We employed a modified neonatal mannequin, a laptop computer, and an integrated electromagnetic tracking device including a magnetic transmitter and a 6 degrees of freedom (6DOF) sensor incorporated into a dummy transducer for this purpose. Four-dimensional volumes are sliced by invisible cutting planes controlled by roll, pitch, and yaw of the 6DOF sensor incorporated into the dummy transducer, resulting in a continuous real-time display of 2D echocardiographic images, which are shown on the main section of the display window. The location and motion of the cutting planes are duplicated on the fan-shaped cutting planes of the 3D heart displayed on the side section of the display window. A small arrow on the side of the cutting plane indicates the direction of the marker on the transducer (Figure 4-2). The coordinates from 27 specific slices of 3D image volume sets from the five echocardiographic windows are used to initiate the display of video clips of associated color flow Doppler, spectral Doppler, or M-mode, which are recorded and stored at the time of the original 4D volume acquisition.

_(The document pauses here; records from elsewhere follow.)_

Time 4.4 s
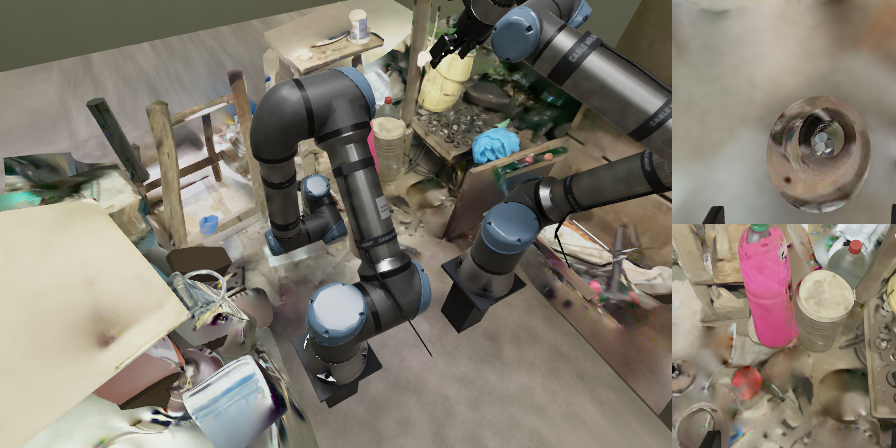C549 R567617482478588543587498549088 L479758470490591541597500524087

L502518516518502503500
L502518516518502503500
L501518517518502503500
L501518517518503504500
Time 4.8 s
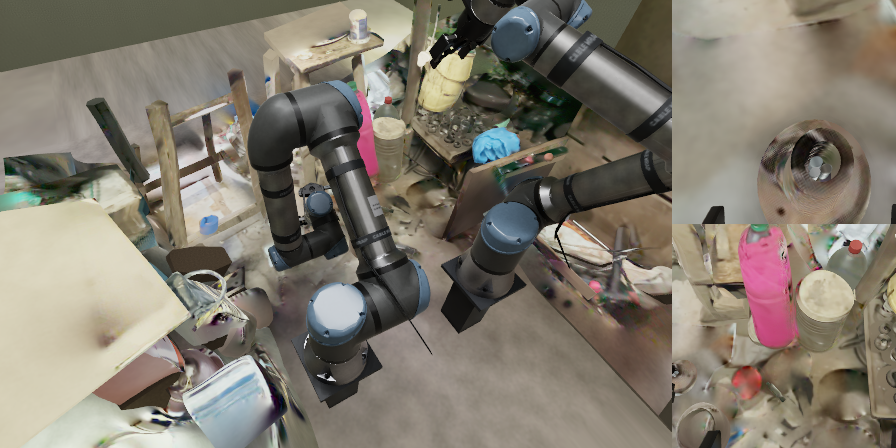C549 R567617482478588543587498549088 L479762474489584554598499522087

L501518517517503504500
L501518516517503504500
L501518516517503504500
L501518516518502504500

For each infant, seven 4D DICOM echocardiographic volumes were virtually placed and oriented in their respective five echocardiographic acoustic windows on the doll mannequin. The location of each window is specific to each infant according to the variation in the acoustic windows encountered in the clinical setting. The 4D volumes are arranged so that one 4D volume is placed each at the left and right parasternal windows and one at the apex, two at the subcostal window for imaging the heart and abdominal great vessels and two volumes are placed in the suprasternal windows for imaging the heart and the head and neck vessels. The use of multiple volumes allows for the complete range of 2D imaging from each window.

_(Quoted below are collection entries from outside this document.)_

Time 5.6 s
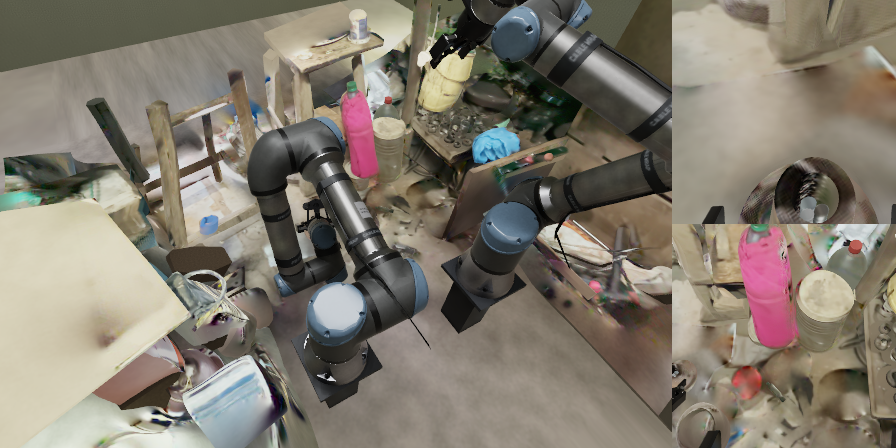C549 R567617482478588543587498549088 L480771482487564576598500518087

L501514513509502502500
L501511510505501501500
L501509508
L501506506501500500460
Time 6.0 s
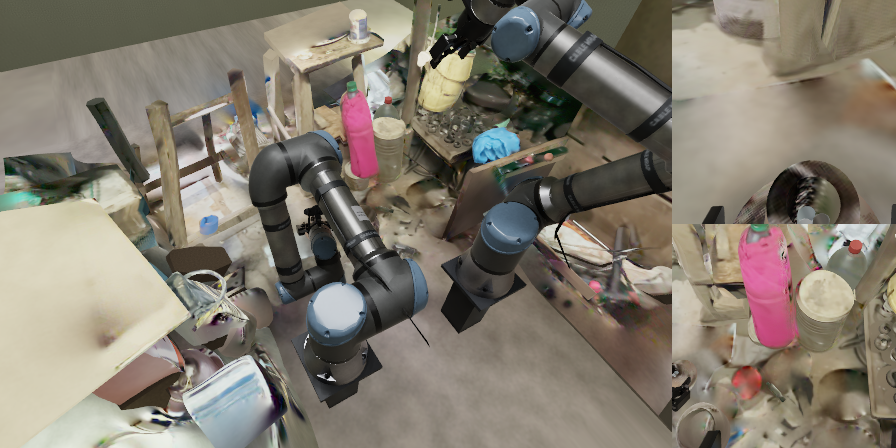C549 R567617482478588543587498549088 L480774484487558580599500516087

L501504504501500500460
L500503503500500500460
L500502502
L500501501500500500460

VNETS as a Training Echocardiographic Simulator

Because the simulator was designed for hands-on training purposes, it can simulate actual echocardiography, including image acquisition by the manipulation of the transducer in the standard acoustic windows. All essential echocardiographic modalities can be simulated, including 2D, color and spectral Doppler, and M-mode imaging, along with hemodynamic measurements and report generation (Figure and Video 4-1). The simulator can be used for different levels of training. The beginner and intermediate levels would involve 12 to 17 sector cuts from all cardiac windows and would be appropriate in the training of physicians for point-of-care echocardiography. Pediatric echocardiography technologists and trainees in pediatric cardiology, on the other hand, may be required to master all 27 cuts (Table 4-1). Images for each window can be obtained by paying special attention to the orientation of the cutting planes of the 3D model of the heart displayed on the side screen, along with the image of 2D echocardiogram on the main screen of the monitor.